At lunchtime the people walk with stiff-backed steps down the corridors, crowd the lift: no, please, there’s plenty of space, do come in. Sit down at the elegant tables, dish up salad, make small talk, eat, even linger for a moment at a table on the way out, make more small talk, predict the weather – because it’s clouding over outside the large, lovely windows. Winter’s here, you know. We’ll still have a few fine days. You’ll see. The concept of an Indian summer is so lovely – where would it come from? But Piet Cillié thought up such an appealing word for a few late warmish days: pop-up summer. We all enjoy the pop-up summer. Have a nice nap this afternoon. Is there anything worthwhile on TV this evening? We’ll have to see. Have a good nap. And back into apartments behind closed doors.
In the life of almost every woman or man I’ve met here has been the death of a child. It leaves me dumb and dismayed. Should I stop trying to be sympathetic, stop asking, or do people yearn to tell, is that what friendship is, to listen? Does it bring a tiny bit of relief, here in the new home, here among so many strange people with whom you’re suddenly co-existing?
Only we can really understand them, we, their contemporaries, the survivors, the persisters, the die-hards. My cleaner says to me: ‘I never see so many old people together in my life. I go into dining room I dunno what I see, old people and grey hair. You must be very strong people for so many to get so old.’
There are more or less sixty of us residents. Our average age last year was eighty-eight. We celebrated the hundredth birthday of an old lady, the place provided cake and tea and she sat up straight in her seat of honour behind the table, a bit scared, the hair a bit out of place. The staff sang to her. She clung to her carer’s hand, tugging at it as if she wanted to go back to her room. She died three days later, in the night, but it was only two days after that that the death notice was put up in the lift.
Although we are all here to die, death is handled so gently and in such an unreal fashion that we forget about it most of the time. Once when we were taking the big lift down to the dining room (the small lift closer to the rooms had got stuck on some floor), an old deaf lady declared in her shrill voice: ‘That’s why we have this big, long lift, to take out the coffins at night, when we’re all asleep.’
We all went silent. In our lexicon that was a faux pas. That’s not the kind of thing one mentions in conversation.
We’re not only survivors, we’ve sailed through the rocks, how many times, we’ve survived births and operations and replacements and deaths, we’ve nursed and buried our parents, raised our children, buried a spouse, we are not to be pitied.

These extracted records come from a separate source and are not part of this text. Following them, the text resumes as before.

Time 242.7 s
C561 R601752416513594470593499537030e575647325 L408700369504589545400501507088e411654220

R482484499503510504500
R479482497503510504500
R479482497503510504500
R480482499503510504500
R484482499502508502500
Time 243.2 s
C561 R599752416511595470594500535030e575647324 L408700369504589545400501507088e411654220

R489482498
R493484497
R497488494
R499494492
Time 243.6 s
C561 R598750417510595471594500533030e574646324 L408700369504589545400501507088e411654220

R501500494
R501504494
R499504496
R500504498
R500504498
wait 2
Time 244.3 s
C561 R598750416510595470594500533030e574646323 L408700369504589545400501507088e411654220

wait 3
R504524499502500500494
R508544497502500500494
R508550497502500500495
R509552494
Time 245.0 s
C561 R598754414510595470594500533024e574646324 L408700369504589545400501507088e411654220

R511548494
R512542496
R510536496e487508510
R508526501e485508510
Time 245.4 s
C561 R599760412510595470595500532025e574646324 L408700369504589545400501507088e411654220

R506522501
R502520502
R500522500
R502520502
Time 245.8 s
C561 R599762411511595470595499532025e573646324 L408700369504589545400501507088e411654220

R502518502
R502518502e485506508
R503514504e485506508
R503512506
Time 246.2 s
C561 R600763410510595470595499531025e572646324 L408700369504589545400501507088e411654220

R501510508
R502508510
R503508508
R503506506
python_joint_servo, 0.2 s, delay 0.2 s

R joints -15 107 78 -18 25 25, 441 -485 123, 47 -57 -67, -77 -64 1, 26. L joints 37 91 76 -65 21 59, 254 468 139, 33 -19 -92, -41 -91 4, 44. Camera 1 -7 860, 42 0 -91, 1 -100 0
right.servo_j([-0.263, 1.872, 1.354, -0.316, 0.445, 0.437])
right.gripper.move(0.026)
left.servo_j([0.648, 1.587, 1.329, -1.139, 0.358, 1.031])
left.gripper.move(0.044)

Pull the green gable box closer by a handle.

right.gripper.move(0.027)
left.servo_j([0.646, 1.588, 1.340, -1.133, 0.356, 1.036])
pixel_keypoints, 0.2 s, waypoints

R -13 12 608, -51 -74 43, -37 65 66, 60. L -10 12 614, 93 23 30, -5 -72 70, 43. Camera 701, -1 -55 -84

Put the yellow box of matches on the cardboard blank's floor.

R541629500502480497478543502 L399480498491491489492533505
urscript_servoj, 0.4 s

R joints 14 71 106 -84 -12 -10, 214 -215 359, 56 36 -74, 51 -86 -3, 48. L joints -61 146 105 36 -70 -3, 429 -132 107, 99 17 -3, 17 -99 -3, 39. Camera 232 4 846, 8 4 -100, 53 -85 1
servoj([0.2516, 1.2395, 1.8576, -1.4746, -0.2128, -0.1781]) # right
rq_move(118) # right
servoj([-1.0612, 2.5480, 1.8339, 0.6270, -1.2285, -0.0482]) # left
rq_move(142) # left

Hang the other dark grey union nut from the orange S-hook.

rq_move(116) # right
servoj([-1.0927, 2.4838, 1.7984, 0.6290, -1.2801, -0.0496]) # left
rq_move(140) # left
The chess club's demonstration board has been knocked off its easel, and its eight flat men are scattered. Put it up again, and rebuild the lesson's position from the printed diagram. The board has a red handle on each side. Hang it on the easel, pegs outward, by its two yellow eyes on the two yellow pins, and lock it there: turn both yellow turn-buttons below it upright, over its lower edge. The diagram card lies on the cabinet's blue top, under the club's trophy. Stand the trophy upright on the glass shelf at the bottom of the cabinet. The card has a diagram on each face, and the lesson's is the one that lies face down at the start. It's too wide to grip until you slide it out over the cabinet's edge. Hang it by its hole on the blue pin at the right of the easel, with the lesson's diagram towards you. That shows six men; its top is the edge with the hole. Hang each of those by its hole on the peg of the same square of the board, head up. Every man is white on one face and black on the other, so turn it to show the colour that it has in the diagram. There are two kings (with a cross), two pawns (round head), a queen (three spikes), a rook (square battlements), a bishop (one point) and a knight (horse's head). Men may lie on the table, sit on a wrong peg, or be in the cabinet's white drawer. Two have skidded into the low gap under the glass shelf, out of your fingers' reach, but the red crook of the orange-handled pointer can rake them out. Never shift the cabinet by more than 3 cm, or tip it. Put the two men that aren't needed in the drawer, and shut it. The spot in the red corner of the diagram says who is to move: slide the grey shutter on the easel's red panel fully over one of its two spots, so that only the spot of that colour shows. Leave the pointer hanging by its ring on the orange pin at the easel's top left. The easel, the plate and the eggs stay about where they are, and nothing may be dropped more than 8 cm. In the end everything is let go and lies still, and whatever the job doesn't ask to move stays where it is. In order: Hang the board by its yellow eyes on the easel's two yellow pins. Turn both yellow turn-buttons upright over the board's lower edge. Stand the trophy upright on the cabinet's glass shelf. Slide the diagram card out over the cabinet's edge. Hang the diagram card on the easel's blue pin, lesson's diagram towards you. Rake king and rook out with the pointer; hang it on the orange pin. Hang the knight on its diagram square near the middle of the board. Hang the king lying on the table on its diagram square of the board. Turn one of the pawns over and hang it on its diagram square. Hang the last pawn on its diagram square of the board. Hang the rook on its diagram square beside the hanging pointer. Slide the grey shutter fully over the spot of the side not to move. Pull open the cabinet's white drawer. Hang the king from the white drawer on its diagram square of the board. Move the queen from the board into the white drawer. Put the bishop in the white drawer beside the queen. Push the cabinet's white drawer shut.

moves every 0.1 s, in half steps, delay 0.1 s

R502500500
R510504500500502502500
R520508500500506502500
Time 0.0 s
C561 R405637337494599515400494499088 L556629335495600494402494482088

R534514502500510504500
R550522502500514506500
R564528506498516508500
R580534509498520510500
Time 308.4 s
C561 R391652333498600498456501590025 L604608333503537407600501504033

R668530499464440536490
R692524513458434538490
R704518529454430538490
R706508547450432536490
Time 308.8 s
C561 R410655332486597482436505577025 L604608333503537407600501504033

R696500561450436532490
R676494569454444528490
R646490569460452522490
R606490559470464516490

A dining room assistant clearing the tables while a few of us are still sitting chatting announces to us: ‘You must have looked after your parents very well, I know my Bible, it’s written in the Ten Commandments: Honour your mother and your father that your days may be long upon the earth. I know my Bible.’
Now that’s a novel approach.
* * *
Since we are all on the threshold of the hereafter, you’d expect a steady procession of preachers, as heralds of the hereafter, perhaps a little creaming off from the estate for the Church, even a substantial creaming off, but no such procession materialises.
Now and again a church elder with a little book. Once, just before Christmas, there was a young minister here with a few shopping bags full of snacks and food, but he must have had the wrong old age home on his address list, because the recipients were embarrassed rather than grateful. The food parcels must have been intended for the underprivileged and were declined with thanks. How vain we humans are. Not for us the food parcels.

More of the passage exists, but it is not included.